The agent writes, posts, comments.
We want to be clear on this point because it's our real differentiator: we don't send hundreds of emails per day to raw lists. It's the opposite. We only contact qualified prospects, double-filtered by target and intent signals. Here's what the agent does:
- Outbound LinkedIn: up to 28 invitations per day (the platform limit), each with a hyper-personalized first message based on the prospect's profile and recent posts.
- Parallel email follow-up: if the prospect doesn't reply on LinkedIn, the agent follows up by email to stay in their field of view. Always on the same qualified prospect, never on raw lists.
- Passive inbound: the agent posts comments on your competitors' and industry influencers' posts. When a prospect from your target likes or comments on those posts, we capture the signal and add them to your warm list. This also generates hundreds, sometimes thousands, of profile views per day for your account.
- Automated posts: published on your account, at regular intervals, in your voice, on the angles that resonate in your sector.
The combined effect: outbound brings the prospect to you, inbound reassures them. Your conversion rate climbs because your prospect has already seen you two or three times before you reach out.
The agent follows up, qualifies, handles objections.
All the repetitive work goes through the agent, never through you. Prompt 2 takes over, qualifies, handles objections, memorizes the follow-up dates requested by prospects and sends the right message on the right day.
The agent learns every day.
That's what differentiates an agent from a script. The agent runs A/B testing continuously, without you having to ask:
- Which campaign converts best on which persona. If version A of the message works better on CEOs of 5-person firms, and version B on solo freelancers, the agent adjusts automatically.
- Which influencers generate the most matches. If commenting on posts from one person brings 3 times more target prospects than another, the agent shifts its energy accordingly.

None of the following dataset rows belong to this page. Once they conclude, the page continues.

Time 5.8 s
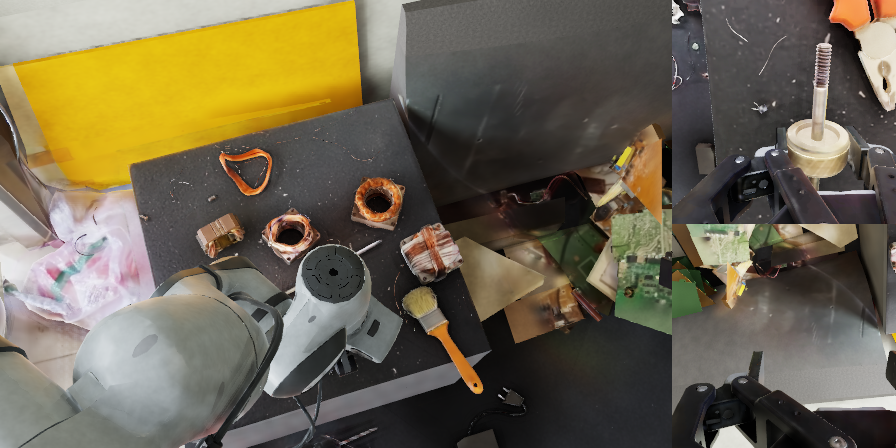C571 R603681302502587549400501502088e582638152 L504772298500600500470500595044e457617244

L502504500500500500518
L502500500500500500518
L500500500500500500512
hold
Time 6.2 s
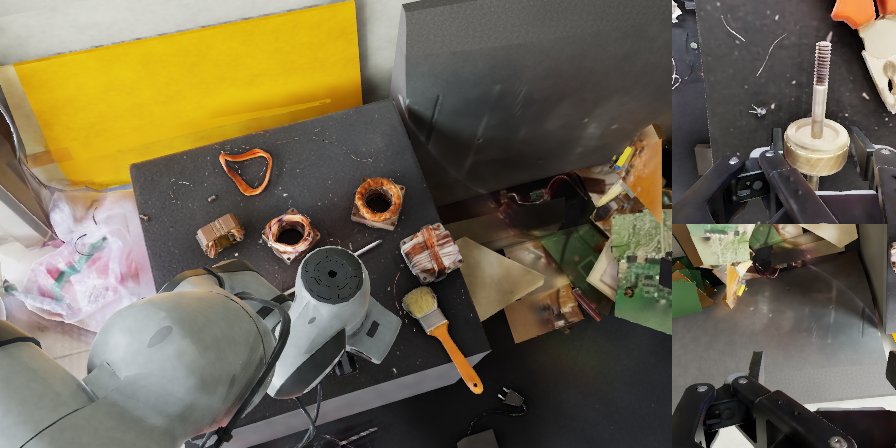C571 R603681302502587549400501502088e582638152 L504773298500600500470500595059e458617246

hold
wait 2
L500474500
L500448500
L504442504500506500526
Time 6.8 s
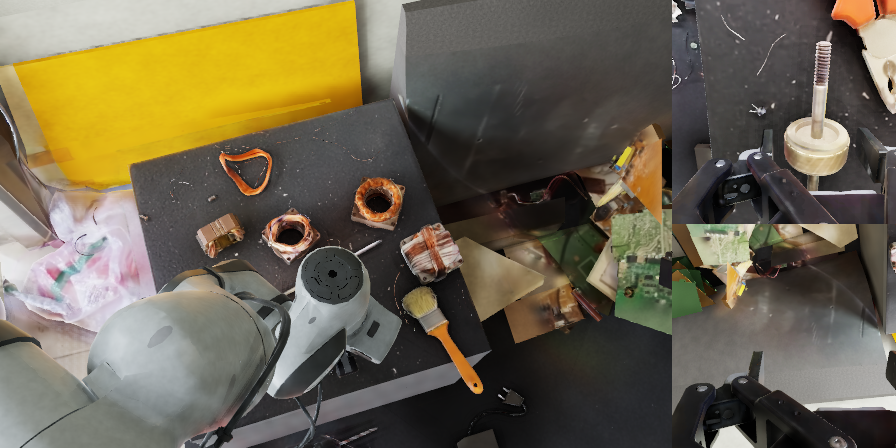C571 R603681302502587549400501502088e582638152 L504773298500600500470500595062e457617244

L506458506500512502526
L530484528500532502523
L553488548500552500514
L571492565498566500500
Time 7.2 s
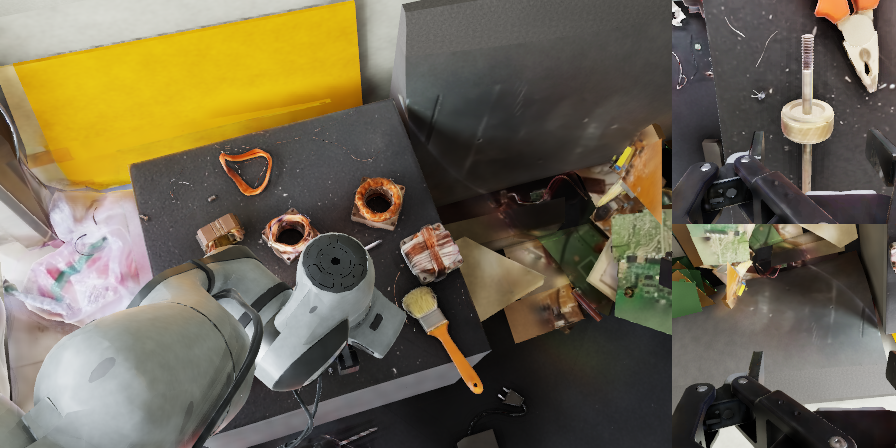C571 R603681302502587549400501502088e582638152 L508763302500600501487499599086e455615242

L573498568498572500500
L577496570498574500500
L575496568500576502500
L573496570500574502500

- What resonates in your sector. The agent watches the angles, expressions, and pain points that get your prospects to react, and surfaces them in your next messages.
- Reply patterns. When a type of objection keeps coming up, the agent adjusts how it responds to it for that specific persona.

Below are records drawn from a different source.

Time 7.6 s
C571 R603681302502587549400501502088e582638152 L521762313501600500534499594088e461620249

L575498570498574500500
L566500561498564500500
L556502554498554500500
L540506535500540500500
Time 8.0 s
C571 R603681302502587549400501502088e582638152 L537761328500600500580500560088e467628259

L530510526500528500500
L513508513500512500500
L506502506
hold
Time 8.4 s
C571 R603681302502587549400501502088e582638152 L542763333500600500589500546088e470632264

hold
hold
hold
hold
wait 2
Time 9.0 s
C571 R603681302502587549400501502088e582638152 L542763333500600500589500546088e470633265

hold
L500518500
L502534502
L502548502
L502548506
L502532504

The consequence: the agent is better in 3 weeks than today, and better in 3 months than in 3 weeks. You don't redo your prospecting every week. You watch it optimize itself.
The agent also does your marketing.
And that's what really changes the equation. Outbound prospecting alone hits a ceiling. Paired with content and well-placed comments, it takes off.

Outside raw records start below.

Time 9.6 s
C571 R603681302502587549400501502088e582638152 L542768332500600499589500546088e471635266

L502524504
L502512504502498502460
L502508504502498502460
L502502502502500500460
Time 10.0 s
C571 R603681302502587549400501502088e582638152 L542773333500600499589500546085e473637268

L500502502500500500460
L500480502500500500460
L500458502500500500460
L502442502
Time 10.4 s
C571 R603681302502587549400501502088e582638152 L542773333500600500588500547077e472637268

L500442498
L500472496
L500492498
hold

- Monthly editorial calendar. The agent proposes your content plan for 30 days. You validate in bulk or one by one.
- Posts in your style, inspired by the top-performing posts in your sector or from influencers you admire. With a generated image if you want.
- Comments on influencers' posts. Your prospects see you showing up where they already are.
- Qualified invitations to people who like your posts or a competitor's and match your target. These prospects convert 3 to 5 times better than prospects approached cold (without prior qualification).
Result: your visibility doubles or triples within weeks. And passive prospecting doubles with it, because your best prospects start replying without you having had to approach them cold. All of it stays piloted by the same swipe.
You swipe.
When a prospect is warm, truly warm, we deliver the conversation to your phone with a pre-drafted reply. You read for 3 seconds. You swipe right or left. Same gesture as a dating app, except at the end of the feed, there's a contract.
You validate.
The meeting lands in your calendar. The contract follows.
A few minutes a day to pilot an agent running 24/7. While you do what no one else can do in your place: close.